ST6 confirmed at Tiger Brands plant
Tiger Brands said independent lab testing confirmed presence of L. monocytogenes strain type 6 in the plant environment at the Enterprise Foods Factory in Polokwane. Listeria ST6 was also detected on the outer casing of two samples.
The Polokwane and Germiston factories remain closed and all Enterprise RTE meat products have been recalled and are no longer on sale.
Tiger Brands also discovered Listeria at the Pretoria meat processing factory, results have been sent for whole genome sequencing to determine whether there are ST6. The firm has closed the plant and recalled all Snax products made there.
The three sites are the primary recipients of production at the Clayville abattoir where operations will be wound down and suspended completely at the end of March.
Lawrence MacDougall, CEO of Tiger Brands, said it was ‘devastating’ that Listeria ST6 was found in the environment at the Polokwane facility.

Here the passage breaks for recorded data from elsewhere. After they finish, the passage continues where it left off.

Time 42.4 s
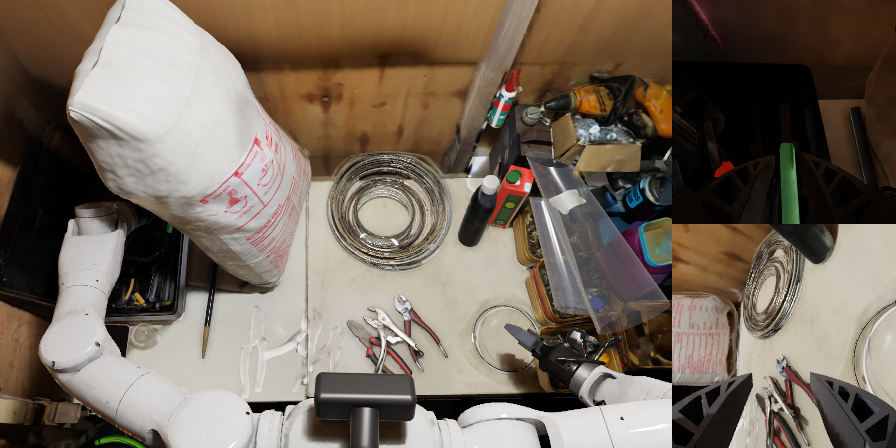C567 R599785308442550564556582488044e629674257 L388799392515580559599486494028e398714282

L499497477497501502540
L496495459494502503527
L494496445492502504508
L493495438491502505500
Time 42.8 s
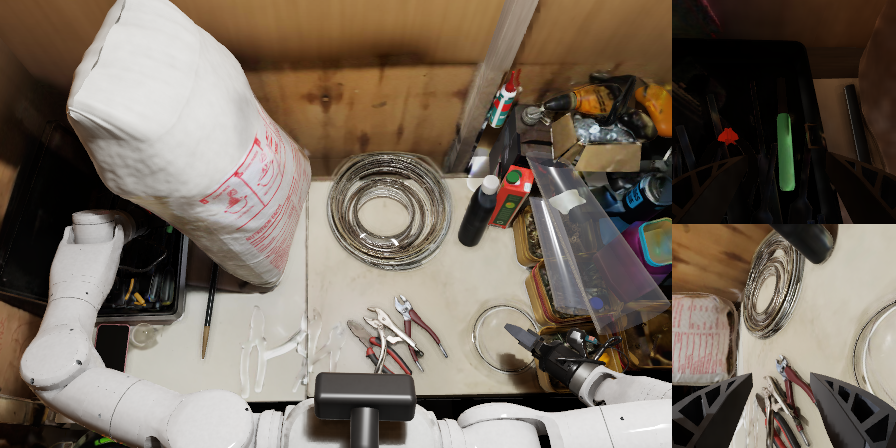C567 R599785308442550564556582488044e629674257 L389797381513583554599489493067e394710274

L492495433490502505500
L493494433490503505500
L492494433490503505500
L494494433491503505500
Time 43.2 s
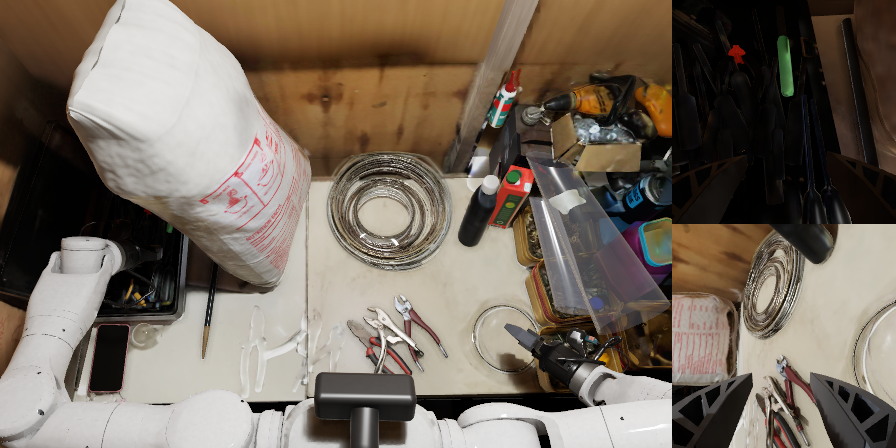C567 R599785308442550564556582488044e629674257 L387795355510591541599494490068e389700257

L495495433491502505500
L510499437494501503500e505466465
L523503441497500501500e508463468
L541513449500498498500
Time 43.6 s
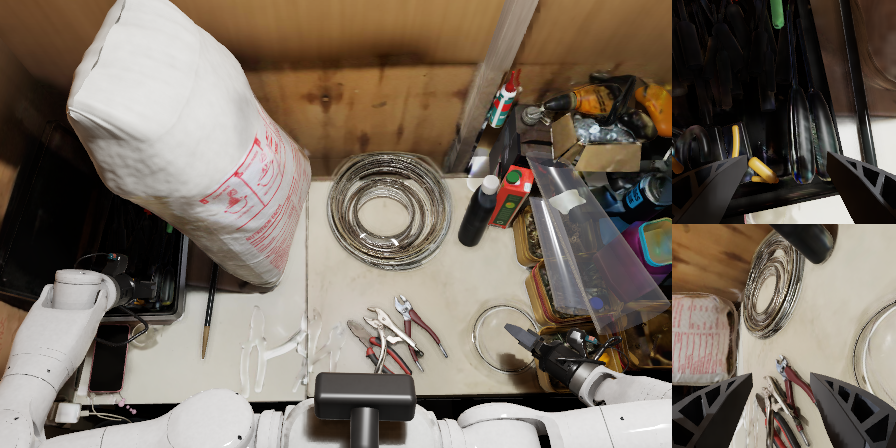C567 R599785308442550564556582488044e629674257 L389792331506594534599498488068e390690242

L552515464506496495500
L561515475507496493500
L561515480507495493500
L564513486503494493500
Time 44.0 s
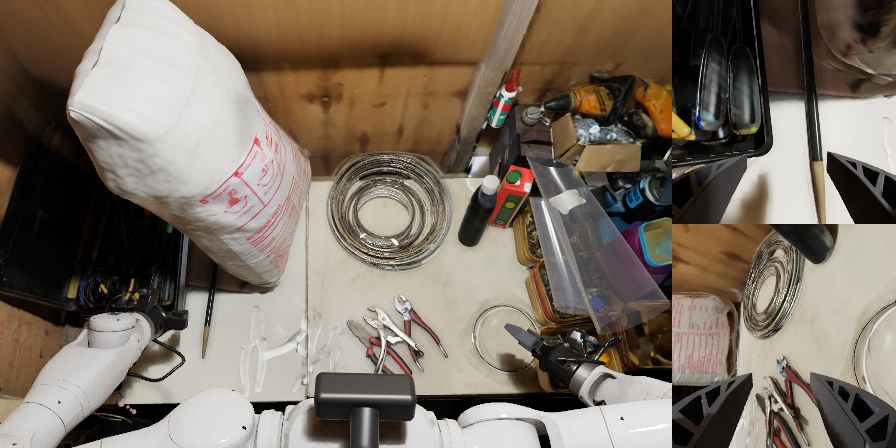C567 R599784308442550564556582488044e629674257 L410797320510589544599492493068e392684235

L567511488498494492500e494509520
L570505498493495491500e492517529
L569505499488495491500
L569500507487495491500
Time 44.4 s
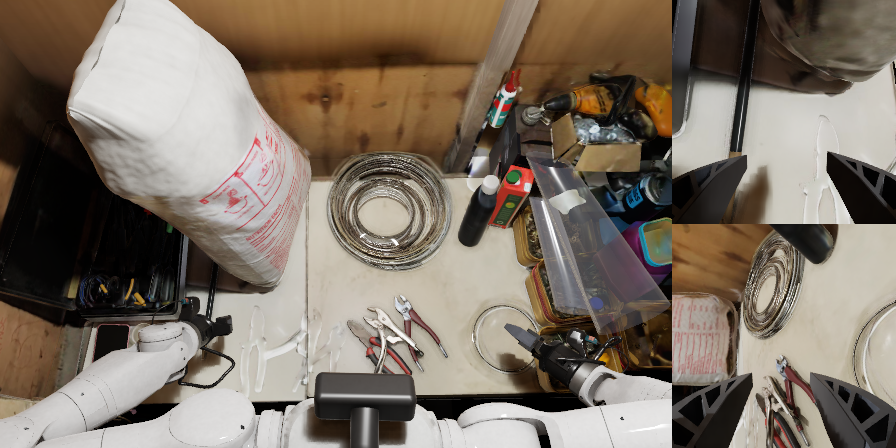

“We acknowledge that we are dealing with a national crisis and want to assure the public that in the event that a tangible link is established between our products and listeriosis illnesses or fatalities, Tiger Brands will take steps to consider and address any valid claims which may be made against it in due course,” he said.
“Local and international experts are helping us put measures in place to prevent this happening again in any of our meat processing facilities. Tiger Brands is working with a team comprising some of the world’s leading local and international scientific experts in Listeria management.
“Our Polokwane, Germiston and Pretoria factories are undergoing an extensive deep clean of all the equipment, machinery and some structural upgrades of the facilities with the view of ensuring that our facilities exceed the highest, best practice standards for meat processing facilities.”